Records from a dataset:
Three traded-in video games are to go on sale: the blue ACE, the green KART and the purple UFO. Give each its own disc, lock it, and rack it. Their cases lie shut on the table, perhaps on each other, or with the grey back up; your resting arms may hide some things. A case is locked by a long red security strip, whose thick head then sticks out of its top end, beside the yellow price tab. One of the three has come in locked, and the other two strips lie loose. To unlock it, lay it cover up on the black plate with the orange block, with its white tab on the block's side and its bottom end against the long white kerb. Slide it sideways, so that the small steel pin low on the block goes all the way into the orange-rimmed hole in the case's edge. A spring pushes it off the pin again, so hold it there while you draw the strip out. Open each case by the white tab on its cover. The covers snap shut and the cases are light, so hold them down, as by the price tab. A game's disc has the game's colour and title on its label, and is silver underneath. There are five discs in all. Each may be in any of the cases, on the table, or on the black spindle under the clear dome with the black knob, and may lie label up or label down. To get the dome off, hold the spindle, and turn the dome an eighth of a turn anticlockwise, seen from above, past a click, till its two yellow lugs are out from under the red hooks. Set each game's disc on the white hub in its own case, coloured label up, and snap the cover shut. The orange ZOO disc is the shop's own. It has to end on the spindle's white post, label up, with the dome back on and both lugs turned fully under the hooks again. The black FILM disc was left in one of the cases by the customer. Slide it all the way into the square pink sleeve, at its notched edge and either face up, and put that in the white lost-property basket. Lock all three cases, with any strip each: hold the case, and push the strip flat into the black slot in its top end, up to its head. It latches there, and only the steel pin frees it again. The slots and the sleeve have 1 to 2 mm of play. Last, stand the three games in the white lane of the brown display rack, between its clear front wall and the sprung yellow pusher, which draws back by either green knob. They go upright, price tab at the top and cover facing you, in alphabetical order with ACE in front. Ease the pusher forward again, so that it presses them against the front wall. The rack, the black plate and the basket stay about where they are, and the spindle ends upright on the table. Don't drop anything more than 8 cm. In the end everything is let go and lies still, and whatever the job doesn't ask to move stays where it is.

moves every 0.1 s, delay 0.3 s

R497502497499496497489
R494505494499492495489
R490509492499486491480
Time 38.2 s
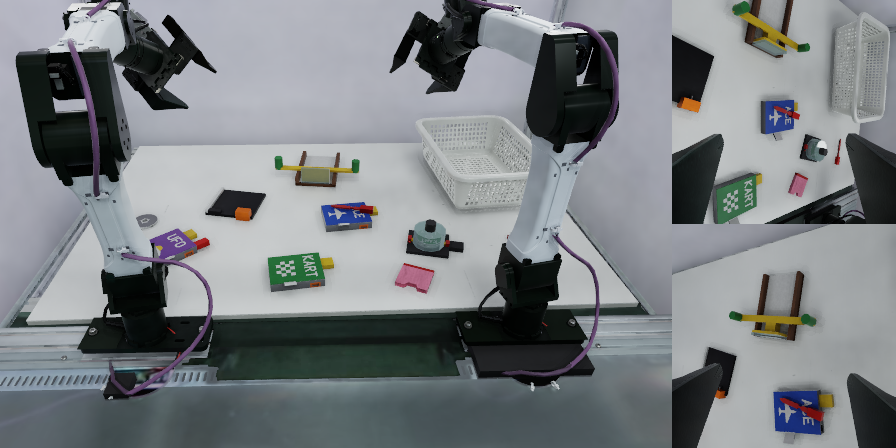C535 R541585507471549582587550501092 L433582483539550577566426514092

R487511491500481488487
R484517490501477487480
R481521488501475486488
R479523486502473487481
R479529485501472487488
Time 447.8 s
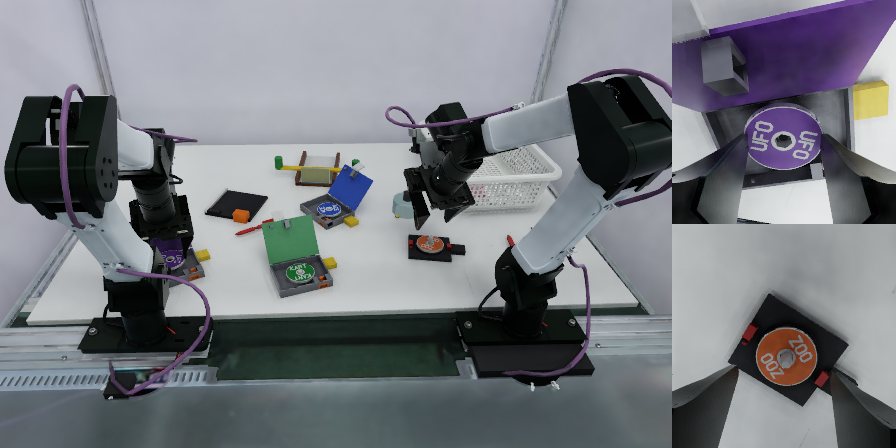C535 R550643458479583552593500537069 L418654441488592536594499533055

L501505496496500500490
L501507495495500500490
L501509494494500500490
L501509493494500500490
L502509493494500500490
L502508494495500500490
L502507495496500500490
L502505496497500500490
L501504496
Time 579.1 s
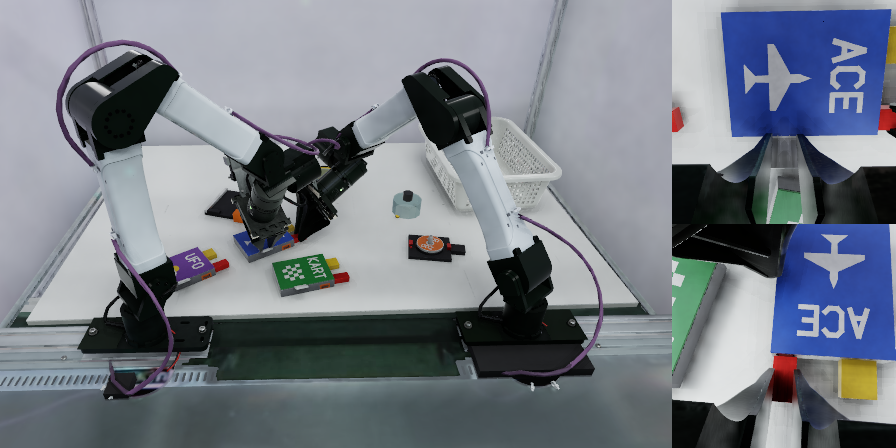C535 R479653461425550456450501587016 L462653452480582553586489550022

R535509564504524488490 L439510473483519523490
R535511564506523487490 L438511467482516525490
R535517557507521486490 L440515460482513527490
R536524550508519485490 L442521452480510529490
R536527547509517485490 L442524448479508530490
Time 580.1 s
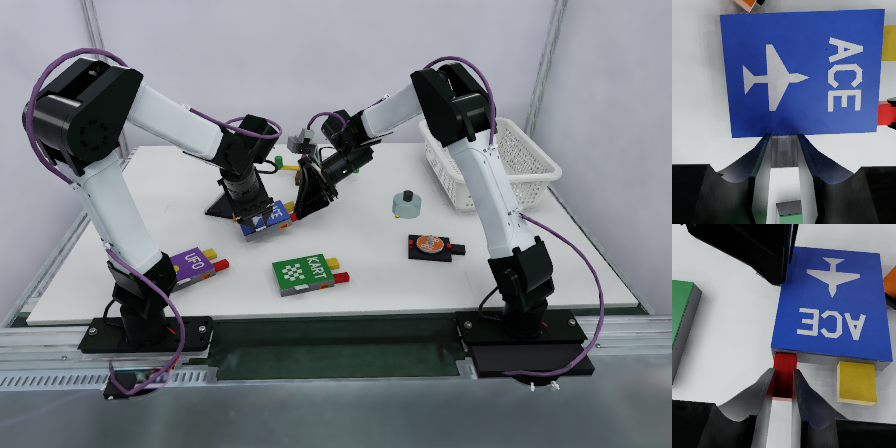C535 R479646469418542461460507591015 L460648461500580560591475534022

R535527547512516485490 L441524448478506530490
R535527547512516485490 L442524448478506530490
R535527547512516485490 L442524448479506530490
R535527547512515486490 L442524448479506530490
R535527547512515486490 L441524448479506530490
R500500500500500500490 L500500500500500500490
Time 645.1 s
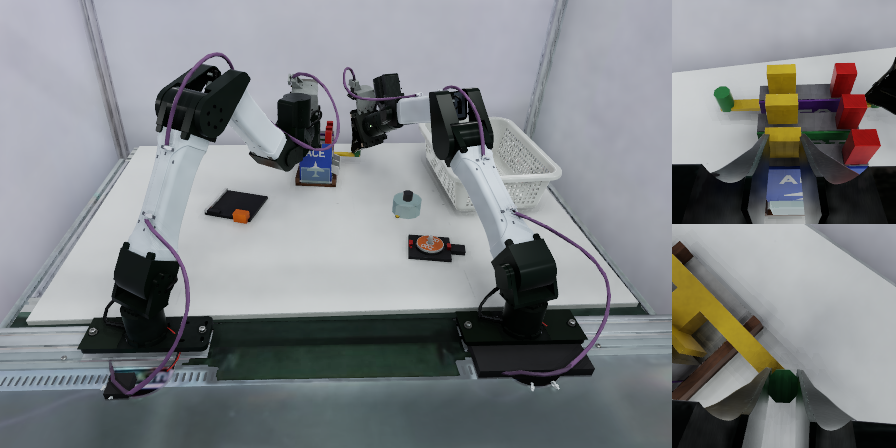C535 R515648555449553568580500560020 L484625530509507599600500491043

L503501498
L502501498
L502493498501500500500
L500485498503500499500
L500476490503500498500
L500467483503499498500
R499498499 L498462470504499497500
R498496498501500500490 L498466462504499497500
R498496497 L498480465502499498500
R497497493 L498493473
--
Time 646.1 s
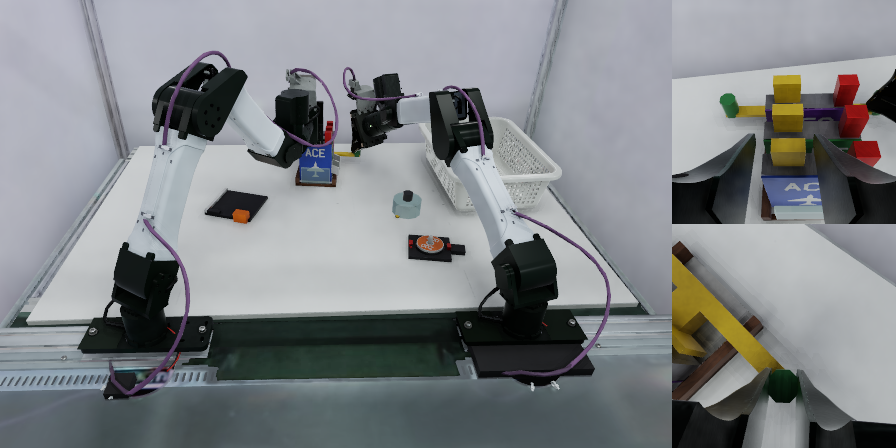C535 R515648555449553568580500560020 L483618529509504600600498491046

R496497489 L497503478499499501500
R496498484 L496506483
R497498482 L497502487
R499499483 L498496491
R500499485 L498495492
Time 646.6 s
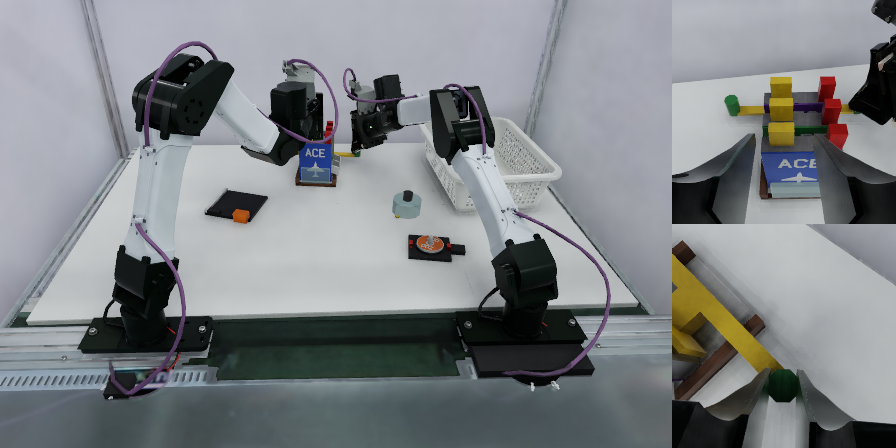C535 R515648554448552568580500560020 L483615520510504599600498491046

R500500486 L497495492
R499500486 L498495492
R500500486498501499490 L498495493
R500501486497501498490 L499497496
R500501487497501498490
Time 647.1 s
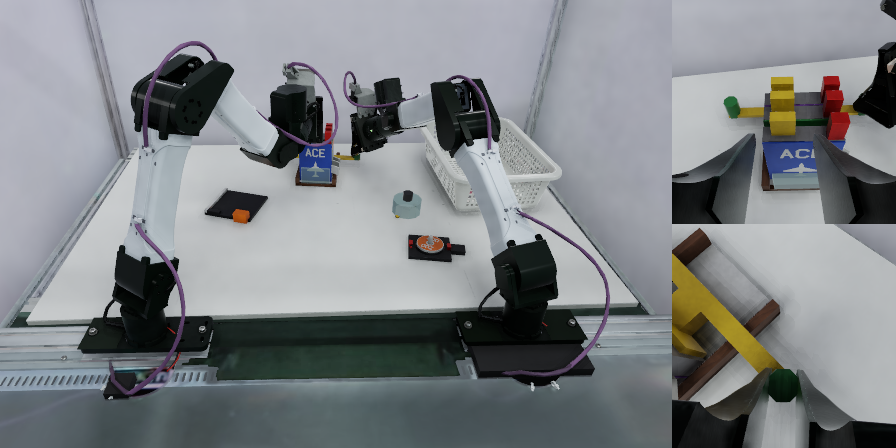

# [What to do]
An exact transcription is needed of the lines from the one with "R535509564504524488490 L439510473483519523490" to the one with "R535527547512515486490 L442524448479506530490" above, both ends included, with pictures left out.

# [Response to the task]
R535509564504524488490 L439510473483519523490
R535511564506523487490 L438511467482516525490
R535517557507521486490 L440515460482513527490
R536524550508519485490 L442521452480510529490
R536527547509517485490 L442524448479508530490
Time 580.1 s
C535 R479646469418542461460507591015 L460648461500580560591475534022

R535527547512516485490 L441524448478506530490
R535527547512516485490 L442524448478506530490
R535527547512516485490 L442524448479506530490
R535527547512515486490 L442524448479506530490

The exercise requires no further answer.